The most dangerous myth in leadership is that you must have all the answers. When crisis hits—and it will hit—your team doesn't need a superhero. They need someone real enough to admit the problem exists and confident enough to lead them through it.

The Vulnerability Paradox

There's a fine line between vulnerability that motivates and vulnerability that creates fear. The key lies in being transparent about the problem without drowning your team in sticky details. You can say "I'm struggling today" without explaining how you drove past your own house because your brain fog made directions backward. Share enough to create connection, not enough to create panic.

The 72-Hour Rule

When everything's falling apart, your first instinct might be to react immediately. Don't. Give yourself 72 hours for major decisions, especially when emotions run high. This isn't about being slow—it's about being smart. Use this time to feel the feelings, talk to your personal board of directors, and then focus on solutions.

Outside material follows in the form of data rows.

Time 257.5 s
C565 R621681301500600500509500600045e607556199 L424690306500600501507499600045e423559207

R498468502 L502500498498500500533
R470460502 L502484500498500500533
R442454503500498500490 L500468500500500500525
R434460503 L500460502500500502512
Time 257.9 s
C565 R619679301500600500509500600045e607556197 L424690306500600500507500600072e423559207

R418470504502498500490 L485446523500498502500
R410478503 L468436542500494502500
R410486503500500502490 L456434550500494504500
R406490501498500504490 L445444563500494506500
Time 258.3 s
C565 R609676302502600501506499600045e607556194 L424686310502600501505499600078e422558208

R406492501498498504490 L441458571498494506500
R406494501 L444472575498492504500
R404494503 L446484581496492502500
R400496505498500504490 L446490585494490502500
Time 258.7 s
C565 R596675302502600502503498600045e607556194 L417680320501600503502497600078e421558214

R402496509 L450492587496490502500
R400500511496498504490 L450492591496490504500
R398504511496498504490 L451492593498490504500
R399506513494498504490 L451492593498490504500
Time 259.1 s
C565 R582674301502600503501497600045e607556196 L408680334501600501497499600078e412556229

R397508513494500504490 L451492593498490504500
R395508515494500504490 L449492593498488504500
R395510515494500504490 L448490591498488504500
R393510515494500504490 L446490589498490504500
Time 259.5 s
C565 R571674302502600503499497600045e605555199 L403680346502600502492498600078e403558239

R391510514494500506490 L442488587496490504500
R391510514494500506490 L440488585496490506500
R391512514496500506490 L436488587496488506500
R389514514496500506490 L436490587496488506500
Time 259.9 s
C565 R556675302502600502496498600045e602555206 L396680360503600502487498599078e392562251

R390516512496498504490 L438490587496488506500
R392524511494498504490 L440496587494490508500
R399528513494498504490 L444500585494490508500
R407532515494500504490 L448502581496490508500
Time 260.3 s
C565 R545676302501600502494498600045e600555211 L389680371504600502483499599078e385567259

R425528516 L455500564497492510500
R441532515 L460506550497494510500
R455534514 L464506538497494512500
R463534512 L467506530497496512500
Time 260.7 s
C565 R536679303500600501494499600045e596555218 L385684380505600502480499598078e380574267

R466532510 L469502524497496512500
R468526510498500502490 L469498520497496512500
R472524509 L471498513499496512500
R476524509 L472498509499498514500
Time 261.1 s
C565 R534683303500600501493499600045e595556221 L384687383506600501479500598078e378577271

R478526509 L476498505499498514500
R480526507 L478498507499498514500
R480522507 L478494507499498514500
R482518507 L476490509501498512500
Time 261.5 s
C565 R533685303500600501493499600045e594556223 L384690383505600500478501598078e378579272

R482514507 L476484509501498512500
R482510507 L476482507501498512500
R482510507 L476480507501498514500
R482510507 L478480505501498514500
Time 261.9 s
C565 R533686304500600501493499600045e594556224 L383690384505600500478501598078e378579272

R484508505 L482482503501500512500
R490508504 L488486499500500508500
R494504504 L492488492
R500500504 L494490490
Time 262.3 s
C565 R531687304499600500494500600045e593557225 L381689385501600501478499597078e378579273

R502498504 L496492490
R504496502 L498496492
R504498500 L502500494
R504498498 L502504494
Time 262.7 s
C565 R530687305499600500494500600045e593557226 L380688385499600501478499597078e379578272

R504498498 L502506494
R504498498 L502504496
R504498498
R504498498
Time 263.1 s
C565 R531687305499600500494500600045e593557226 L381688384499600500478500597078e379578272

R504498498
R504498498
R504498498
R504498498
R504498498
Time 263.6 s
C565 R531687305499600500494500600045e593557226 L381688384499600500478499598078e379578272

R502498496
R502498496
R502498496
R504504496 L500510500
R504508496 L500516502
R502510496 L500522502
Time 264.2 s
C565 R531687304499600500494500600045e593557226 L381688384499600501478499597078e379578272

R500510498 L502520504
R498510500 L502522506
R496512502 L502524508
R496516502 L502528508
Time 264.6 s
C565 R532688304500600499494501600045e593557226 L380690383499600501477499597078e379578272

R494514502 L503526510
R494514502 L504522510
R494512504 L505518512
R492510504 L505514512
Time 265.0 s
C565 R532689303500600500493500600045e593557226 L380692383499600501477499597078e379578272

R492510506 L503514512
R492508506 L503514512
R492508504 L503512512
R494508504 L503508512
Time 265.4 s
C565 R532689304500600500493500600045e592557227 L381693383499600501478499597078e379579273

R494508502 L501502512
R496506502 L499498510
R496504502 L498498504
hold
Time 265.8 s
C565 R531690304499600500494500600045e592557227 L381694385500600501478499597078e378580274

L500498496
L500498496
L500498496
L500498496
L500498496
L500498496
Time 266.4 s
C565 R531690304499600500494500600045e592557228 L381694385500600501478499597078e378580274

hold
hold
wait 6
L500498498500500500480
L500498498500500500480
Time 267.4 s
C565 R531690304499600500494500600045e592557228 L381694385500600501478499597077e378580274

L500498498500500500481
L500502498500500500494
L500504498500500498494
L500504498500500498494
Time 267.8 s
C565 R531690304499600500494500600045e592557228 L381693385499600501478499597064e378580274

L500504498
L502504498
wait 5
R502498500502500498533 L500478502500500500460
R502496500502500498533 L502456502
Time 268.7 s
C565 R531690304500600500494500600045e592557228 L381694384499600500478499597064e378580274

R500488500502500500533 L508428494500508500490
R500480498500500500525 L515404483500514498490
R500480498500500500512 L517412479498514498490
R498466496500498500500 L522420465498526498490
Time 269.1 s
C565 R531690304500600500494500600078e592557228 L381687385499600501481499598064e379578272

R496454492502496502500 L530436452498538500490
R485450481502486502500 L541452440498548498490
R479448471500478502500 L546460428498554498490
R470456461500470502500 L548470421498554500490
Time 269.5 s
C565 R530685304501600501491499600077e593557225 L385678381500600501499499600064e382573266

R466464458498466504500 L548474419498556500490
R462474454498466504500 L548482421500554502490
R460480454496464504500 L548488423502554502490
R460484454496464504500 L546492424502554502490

Crisis Prevention Through Systems

The best way to handle a crisis is never to have one. Create policies and procedures for everything. Document processes so thoroughly that if someone disappears tomorrow, their replacement can pick up immediately. This isn't just good business—it's crisis prevention.

External Communication Strategy

Your internal team needs to know more than the outside world. While transparency builds trust internally, external communication requires careful packaging. Know your audience, understand what they need to hear, and frame the narrative appropriately. Sometimes a crisis becomes an opportunity to lead important conversations.

Remember: vulnerability isn't weakness when it's strategic. It's the difference between a leader who pretends everything's fine while the ship sinks and one who rallies the crew to fix the leak together.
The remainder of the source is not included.